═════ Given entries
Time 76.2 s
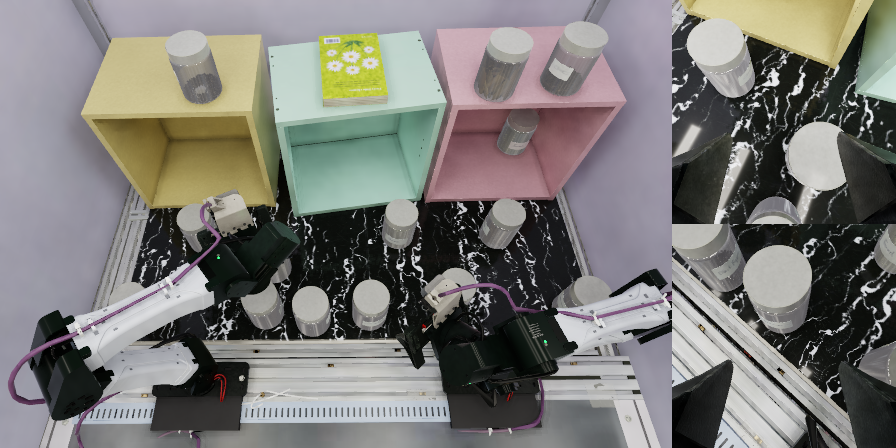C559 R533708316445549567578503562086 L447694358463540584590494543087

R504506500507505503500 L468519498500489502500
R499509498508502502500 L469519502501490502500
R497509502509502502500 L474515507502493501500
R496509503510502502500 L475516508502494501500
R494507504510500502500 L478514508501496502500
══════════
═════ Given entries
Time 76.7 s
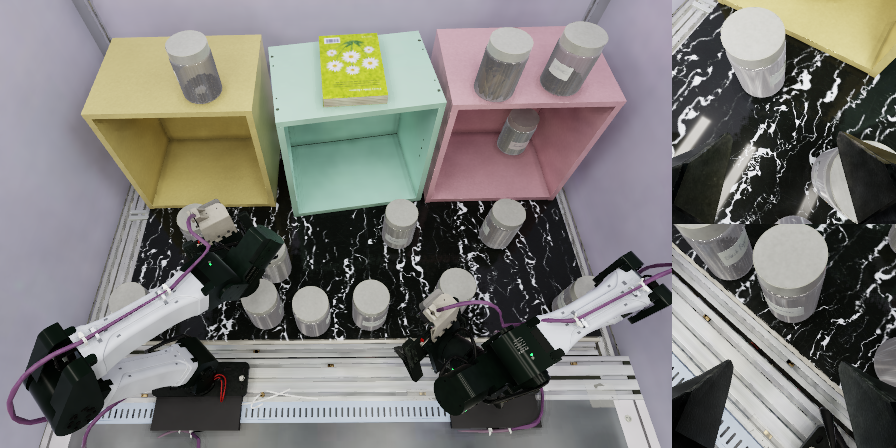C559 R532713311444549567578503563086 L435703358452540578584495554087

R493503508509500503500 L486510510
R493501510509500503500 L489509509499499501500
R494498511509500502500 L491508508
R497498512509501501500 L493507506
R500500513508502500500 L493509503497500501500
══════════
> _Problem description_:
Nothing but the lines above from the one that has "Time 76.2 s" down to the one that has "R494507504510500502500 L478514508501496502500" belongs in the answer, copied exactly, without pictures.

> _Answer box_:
Time 76.2 s
C559 R533708316445549567578503562086 L447694358463540584590494543087

R504506500507505503500 L468519498500489502500
R499509498508502502500 L469519502501490502500
R497509502509502502500 L474515507502493501500
R496509503510502502500 L475516508502494501500
R494507504510500502500 L478514508501496502500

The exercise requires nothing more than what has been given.